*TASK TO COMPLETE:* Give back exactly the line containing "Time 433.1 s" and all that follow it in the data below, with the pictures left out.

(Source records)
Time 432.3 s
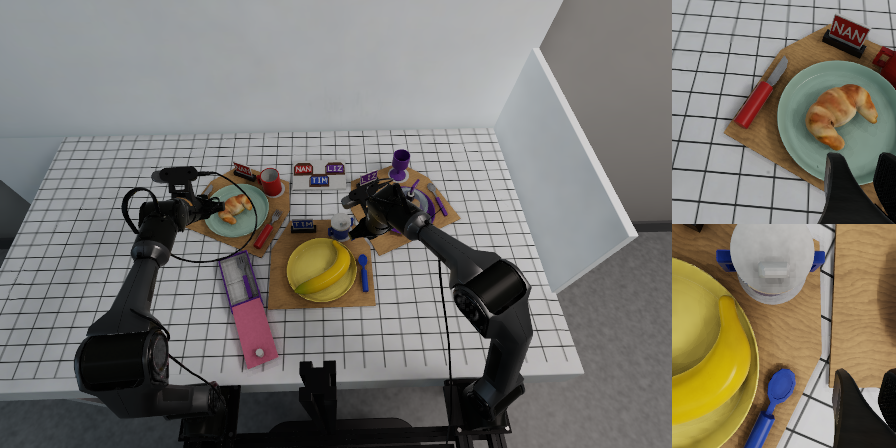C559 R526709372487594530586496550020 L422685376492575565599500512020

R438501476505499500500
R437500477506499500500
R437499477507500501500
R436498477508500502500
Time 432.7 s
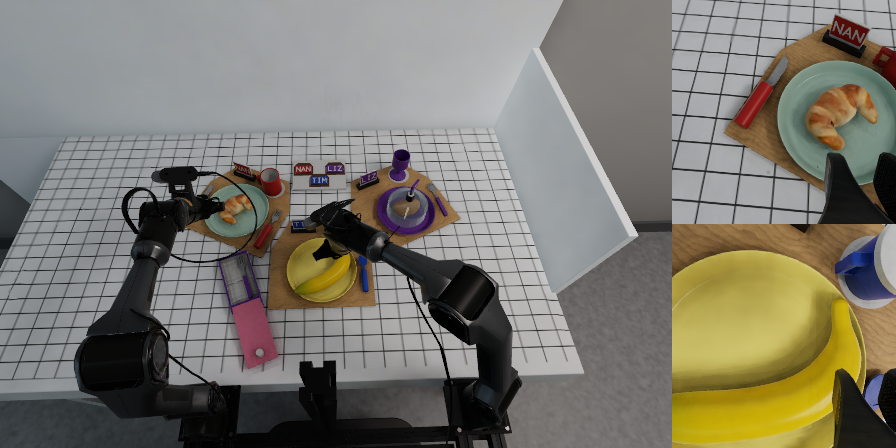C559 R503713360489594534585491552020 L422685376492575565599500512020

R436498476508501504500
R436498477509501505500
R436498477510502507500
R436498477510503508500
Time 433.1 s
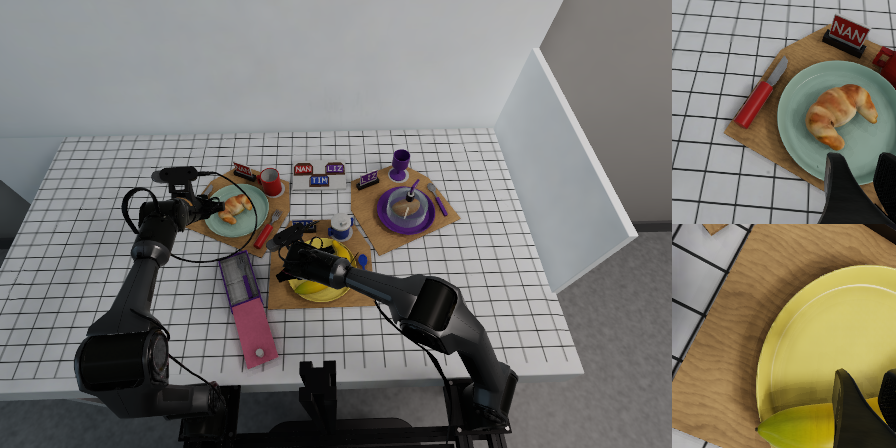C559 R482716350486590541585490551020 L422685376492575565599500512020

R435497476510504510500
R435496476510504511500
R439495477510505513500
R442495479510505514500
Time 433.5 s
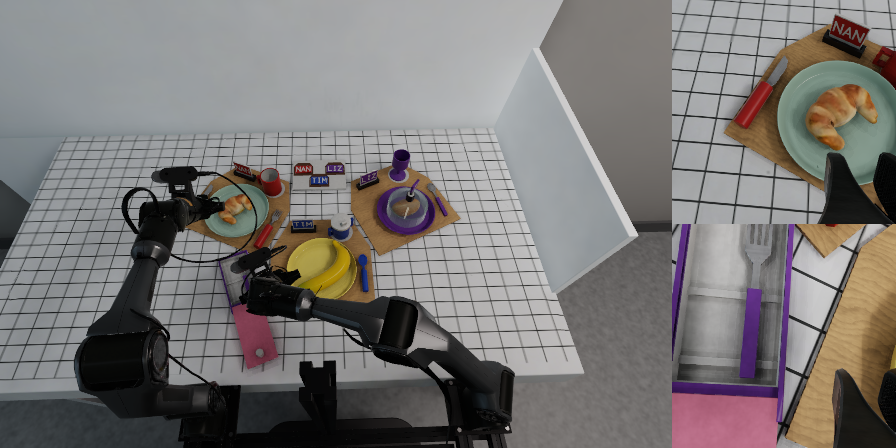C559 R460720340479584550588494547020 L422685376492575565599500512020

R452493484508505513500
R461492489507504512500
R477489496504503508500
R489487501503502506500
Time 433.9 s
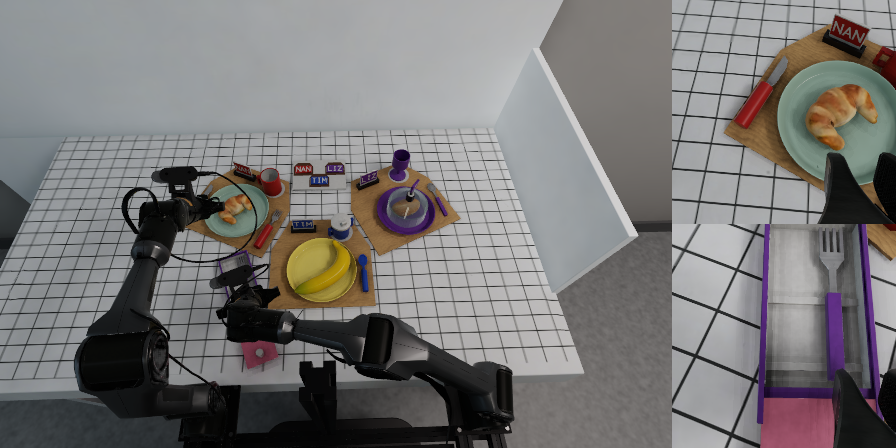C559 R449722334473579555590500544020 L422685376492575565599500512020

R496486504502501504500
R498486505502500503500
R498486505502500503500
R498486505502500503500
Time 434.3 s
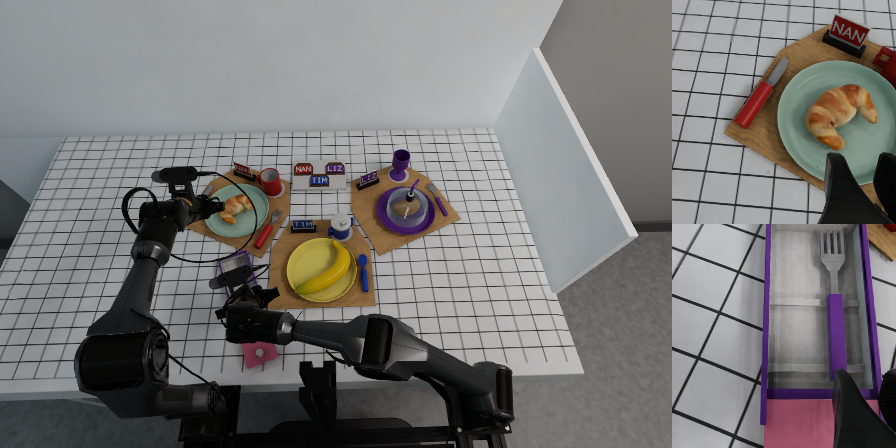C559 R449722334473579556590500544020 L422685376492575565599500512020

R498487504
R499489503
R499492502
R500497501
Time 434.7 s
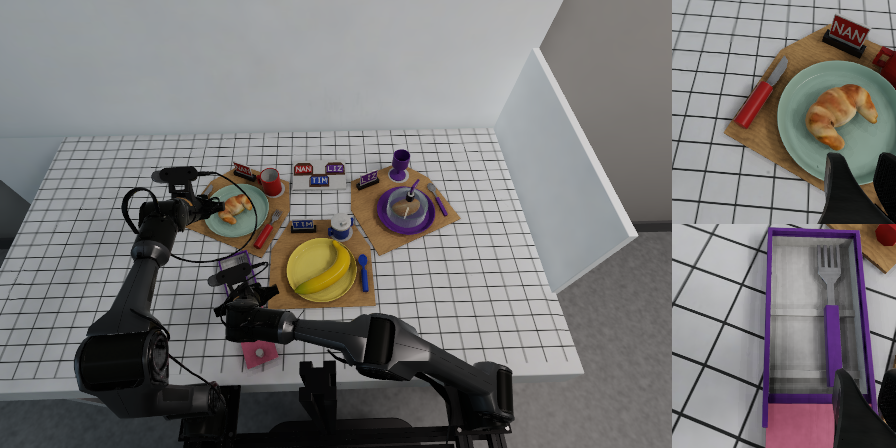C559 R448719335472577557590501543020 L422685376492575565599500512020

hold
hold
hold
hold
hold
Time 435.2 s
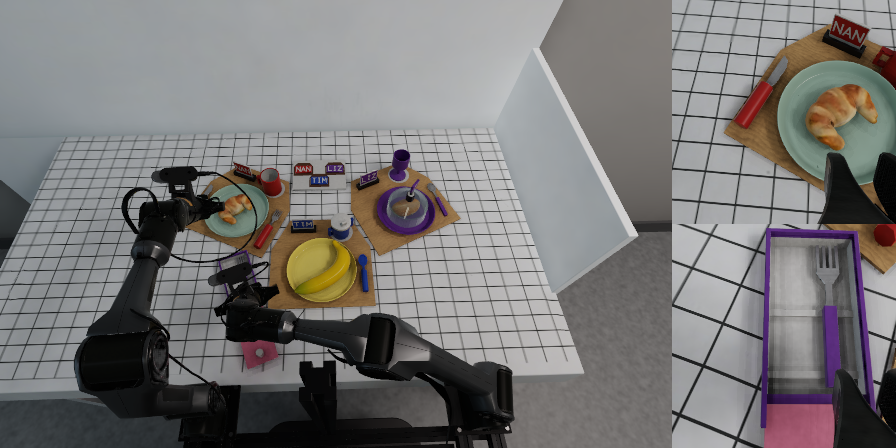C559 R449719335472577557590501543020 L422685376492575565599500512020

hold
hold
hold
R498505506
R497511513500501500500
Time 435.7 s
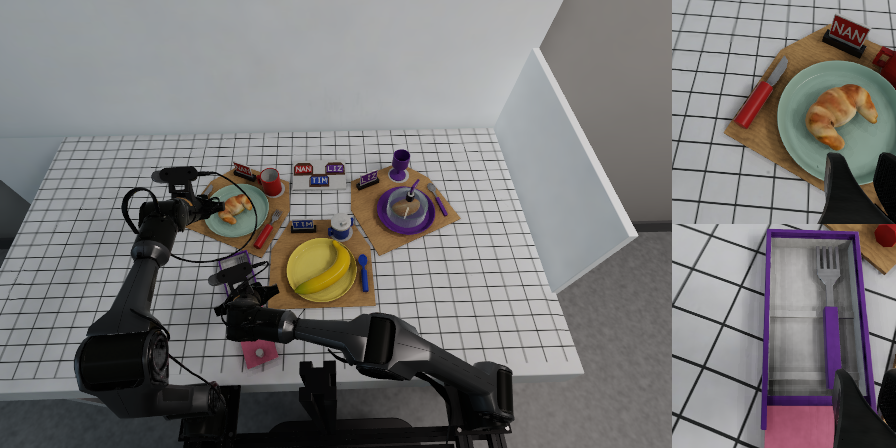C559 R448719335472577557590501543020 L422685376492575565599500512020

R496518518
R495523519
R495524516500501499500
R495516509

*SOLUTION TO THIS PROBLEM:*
Time 433.1 s
C559 R482716350486590541585490551020 L422685376492575565599500512020

R435497476510504510500
R435496476510504511500
R439495477510505513500
R442495479510505514500
Time 433.5 s
C559 R460720340479584550588494547020 L422685376492575565599500512020

R452493484508505513500
R461492489507504512500
R477489496504503508500
R489487501503502506500
Time 433.9 s
C559 R449722334473579555590500544020 L422685376492575565599500512020

R496486504502501504500
R498486505502500503500
R498486505502500503500
R498486505502500503500
Time 434.3 s
C559 R449722334473579556590500544020 L422685376492575565599500512020

R498487504
R499489503
R499492502
R500497501
Time 434.7 s
C559 R448719335472577557590501543020 L422685376492575565599500512020

hold
hold
hold
hold
hold
Time 435.2 s
C559 R449719335472577557590501543020 L422685376492575565599500512020

hold
hold
hold
R498505506
R497511513500501500500
Time 435.7 s
C559 R448719335472577557590501543020 L422685376492575565599500512020

R496518518
R495523519
R495524516500501499500
R495516509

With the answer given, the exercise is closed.